Both: This was a harder question to answer than we thought because there were many impactful moments during filming that we loved being a part of. But when being asked to pick just one, we would have to say it’s the moment with the helicopter cockpit recording made by one of the pilots.
Describe this scene and the significance it has to the rest of the film.
Dave: The scene evolves from one of our subjects, Lt Jack Hugele, telling us how many of his roommates were lost during the war. Including one that was in a helicopter that was shot down as it was working above him. We then move into a cockpit recording from that day and listen as the action plays out before us. It’s one of the breakout moments in the movie that we built around… and it was totally unplanned.
Dustin: The moment with Jack Hugele was just a small part of a very long interview we did that day. It did not stand out at the time. A year later, Sgt Ed Beal handed us a cassette tape. He said a pilot had flown with a tape recorder while he was flying on missions and had given that tape to Ed for safekeeping. Ed told us he thought we were the perfect people to pass it along to because maybe we could do something with it. We were happy to take it, even if we didn’t know if we were going to be able to use it at the time.
Dave: It wasn’t until another year later, when I sat down to edit the movie, did I start to put it together that the recording on the tape may have been from the day that Jack Hugele had described to us all of those years ago. I had to do a lot of listening and cross checking until I was able to confirm it. That moment was electric though as I fully realized what we potentially had on our hands… completely by coincidence.
What tools, plugins, or instruments did you use in your production of this scene?
Dustin: I believe we took that interview using a Ninja Blade pulling HDMI from a Canon 5d Mk III, and another 5d on a rail shooting the side angle. For audio I think we had a wireless LAV going to a Zoom H4 Handy recorder.
What technical challenges did you encounter while working on this scene?
Dave: The biggest challenge was the tape itself. We didn’t think too much of it at the time Ed gave us the tape because we both grew up with cassette tapes. Then we remembered that we live in a world where our daughters didn’t even know what the tape was when we showed it to them. So we had to figure out how to play it. Luckily, we were able to get our hands on a cassette player, and Dustin and our Director of Photography, Charles Schaefer, set to figuring out how to get that audio off of the cassette tape and onto our computer.
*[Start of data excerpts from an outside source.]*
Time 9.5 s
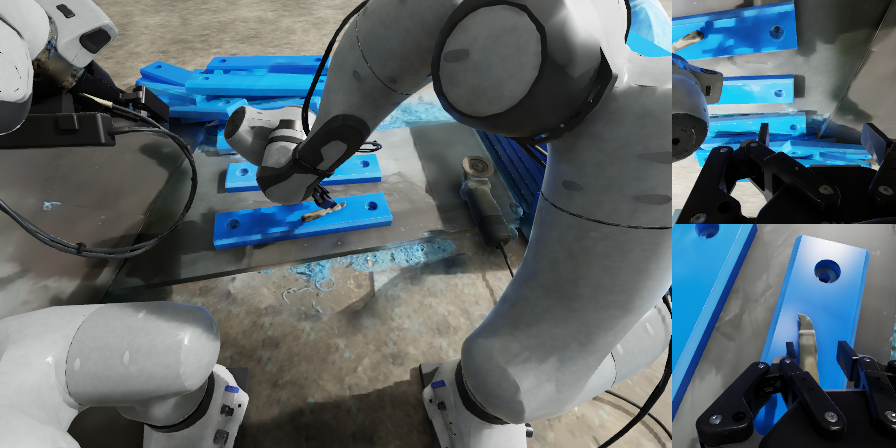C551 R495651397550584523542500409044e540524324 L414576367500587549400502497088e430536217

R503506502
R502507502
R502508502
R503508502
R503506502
Dustin: Well the first thing we needed to put our hands on was a tape player with a line out. It ended up being one of those long black ones like they used to have at the library. I spliced together a male to male minijack and got the recording into the computer using Adobe’s Audition tool. This whole project has used Adobe’s pipeline, which was a decision we made in the beginning and served us well.
Dave: The other technical challenge was that the recording itself is almost two hours long. So we had to be very careful to boil it down to its essential elements while still maintaining the overall essence of the original recording. There is also a lot of variable background noise from the helicopter’s engine as well as large amounts of crosstalk from other pilots over the radio that we had to work around. It definitely helped improve our audio cross fade and layering skills.
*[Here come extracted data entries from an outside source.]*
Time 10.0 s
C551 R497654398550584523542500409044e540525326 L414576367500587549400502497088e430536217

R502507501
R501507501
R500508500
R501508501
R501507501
What was the dialogue like between you two as the film’s directors regarding this scene?
Dustin: We were on a video call and I think the dialogue between us was something like: “I’ve got this idea for that helicopter audio.” “Okay, what are you thinking?” “Check it out.” and Dave played back the scene almost exactly as it appears in the film. It was such a tight weave of the narrative thread it really impressed me. It was one of those moments where you get to see the technical growth of your creative partner, through the lens of the thing they have made, I mean it really impressed me.
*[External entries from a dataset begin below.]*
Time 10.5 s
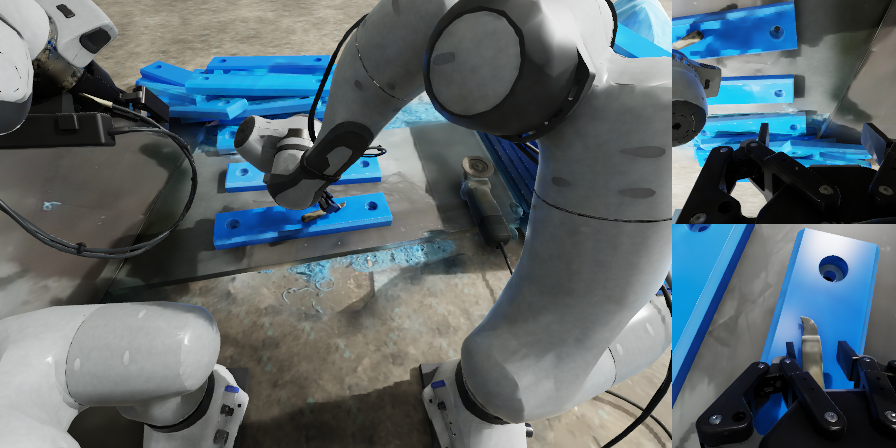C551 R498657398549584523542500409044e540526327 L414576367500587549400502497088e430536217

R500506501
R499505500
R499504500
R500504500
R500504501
Dave: As a director, you always have this feeling when you know you are working on an amazing scene. Everything is just coming together perfectly, and it’s going to be one of the moments in the movie that the audience walks away talking about. We had that feeling when putting this all together, but we were also really reluctant because as opposed to any other scene we had made where we had this feeling, this was all 100% real. The helicopter crashing on tape is real. The crew of that helicopter actually died. The guns and canons you hear being fired are aimed at real people, and that is a heavy feeling. We had to work really hard to determine the line between honoring these memories versus exploiting them, and then making sure we stayed on the right side of that line.